How can I check for a reoccurring pattern in a string without knowing the actual pattern?

Question

For example, I have a string, "fbrtfuifigfbrt". I want to find whether a sequence of characters reoccurs in a string, but I don't know what that sequence of characters is. In this case , it is fbrt.

I thought about breaking the string into a bunch of individual words and then checking if the words are the same, but that quickly becomes inefficient when parsing a longer string.

For now, I implemented the above idea, but surely there's a better idea.

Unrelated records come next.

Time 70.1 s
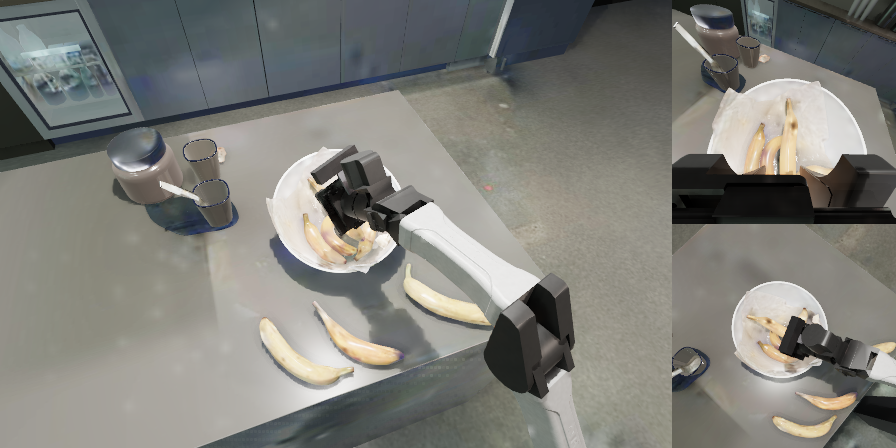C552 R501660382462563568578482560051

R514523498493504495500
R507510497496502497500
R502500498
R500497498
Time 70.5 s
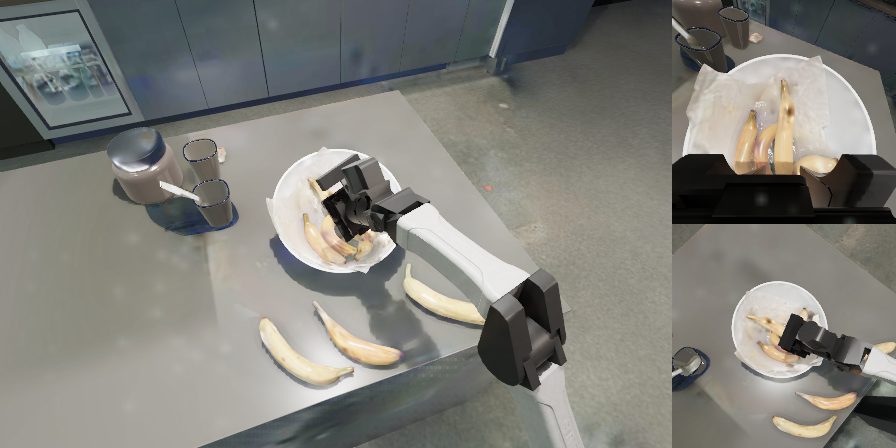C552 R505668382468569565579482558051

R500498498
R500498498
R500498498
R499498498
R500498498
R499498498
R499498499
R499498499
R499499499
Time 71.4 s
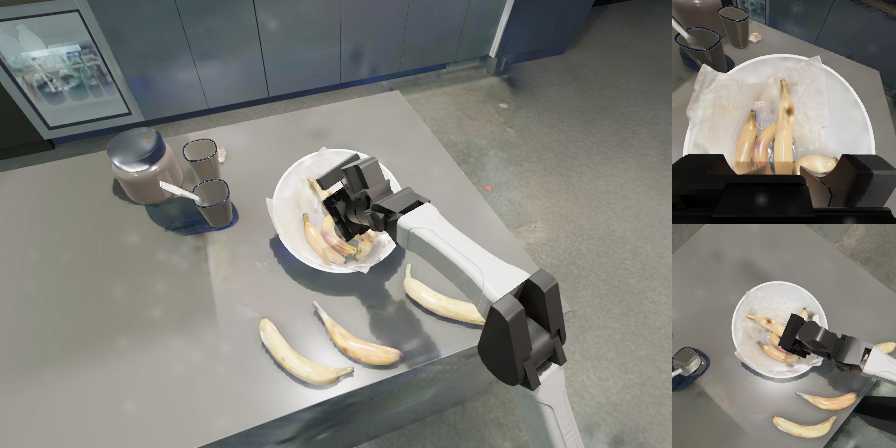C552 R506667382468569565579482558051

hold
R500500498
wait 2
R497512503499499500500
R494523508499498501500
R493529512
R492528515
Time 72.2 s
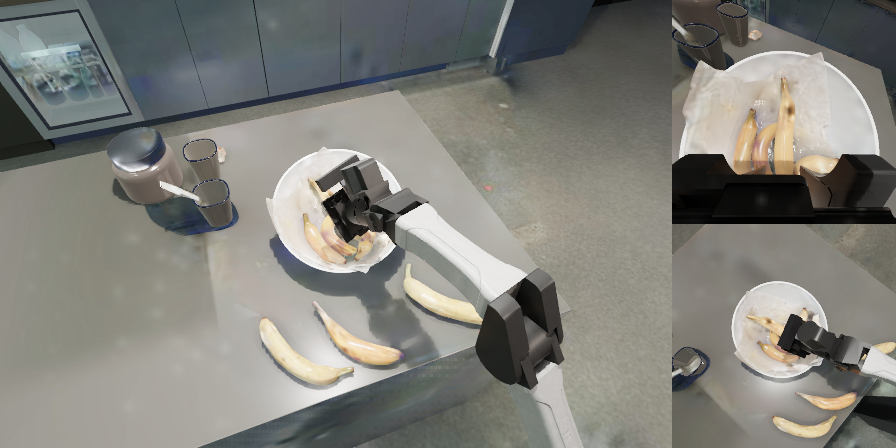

String s = "fbrtfuifigfbrt";
ArrayList<String> words = new ArrayList<String>(s.length() * s.length());

for(int outerLoop = 0; outerLoop <= s.length(); outerLoop++){
    for(int nestedLoop = 0; nestedLoop <= s.length(); nestedLoop++){
        words.add(fileContents.substring(outerLoop, nestedLoop));
    }
}
//I could dump the ArrayList in a HashSet and check if they are the same size, 
//then find those elements, etc. 
//but that goes along with the above code, and I would prefer to use a more efficient method

Need more info on what qualifies. Would the string "abcdabcdab" match a pattern? How about "xxabcabcabcx"? — nhouser9, Nov 11 '16 at 00:33
@nhouser9 Yes, substrings of both would qualify (*abcd* for the first one, *abc* for the second one). The patterns would have to occur more than once to be a pattern. — ack, Nov 11 '16 at 00:37
I think you need to know the length of the string you want to find — Oscar Martinez, Nov 11 '16 at 00:38
@OscarMartinez I can't know the length of the substring, as it is variable and could be anything. — ack, Nov 11 '16 at 00:40
So for the string "aabbabcabaaaaaa" all of the following substrings would match: "a", "b", "ab", "aa", "aaa". Is that correct? — nhouser9, Nov 11 '16 at 00:42
But imagine "abcdabcd", "a" "ab" "abc" "abcd" "cd" "bcd"... so on. All of these substrings would be candidates — Oscar Martinez, Nov 11 '16 at 00:42
@OscarMartinez Yes, all of those would be potential results. — ack, Nov 11 '16 at 00:44
If you really want to find all those results the way you were already going about it is basically fine. There is no real optimization for this. — nhouser9, Nov 11 '16 at 00:52
Despite having tried without result I believe that doing it **recursively** is the answer — Oscar Martinez, Nov 11 '16 at 01:07
@GusChambers I posted a new answer below. I tested it and it works just fine. — nhouser9, Nov 11 '16 at 01:08
@GusChambers Can you define the minimum length of a pattern? For example single character is not a pattern. So your min length would be 2. — Ozair Kafray, Nov 11 '16 at 07:36
@OzairKafray There is no minimum length of a pattern, for example, "a", as long as it occurred more than once, would be a pattern. — ack, Nov 11 '16 at 12:35
Hi @GusChambers, looking at your comments I can't but guess that you got to solve your problem thanks to the answers and tips given by us. If that's the case, please mark the answer you found most useful as accepted, so the user gets a reward for the time they took in helping you, and your question stops appearing as unanswered. Cheers! — walen, Nov 14 '16 at 10:48

score 1 · Answer 1 · answered Nov 11 '16 at 01:08

There isn't a good optimization for this. You are going to end up with some kind of a brute force solution.

Something like:

String myString = "abcabcbbb";
//for each char
for (int i = 0; i < myString.length(); i++) {
    //for each substring starting with that char
    int maxSubStringLen = Math.floorDiv(myString.length() - i, 2);
    for (int j = 1; j <= maxSubStringLen; j++) {
        //get the substring
        String subString = myString.substring(i, i + j);
        int repetitionIndex = i + j;
        String repetition = myString.substring(repetitionIndex, repetitionIndex + subString.length());

        //does the substring repeat?
        if (subString.equals(repetition)) {
            System.out.println(subString);
        }
    }
}

This simply prints all substrings that mach. You can replace the print statement with whatever you actualyl want to do with them.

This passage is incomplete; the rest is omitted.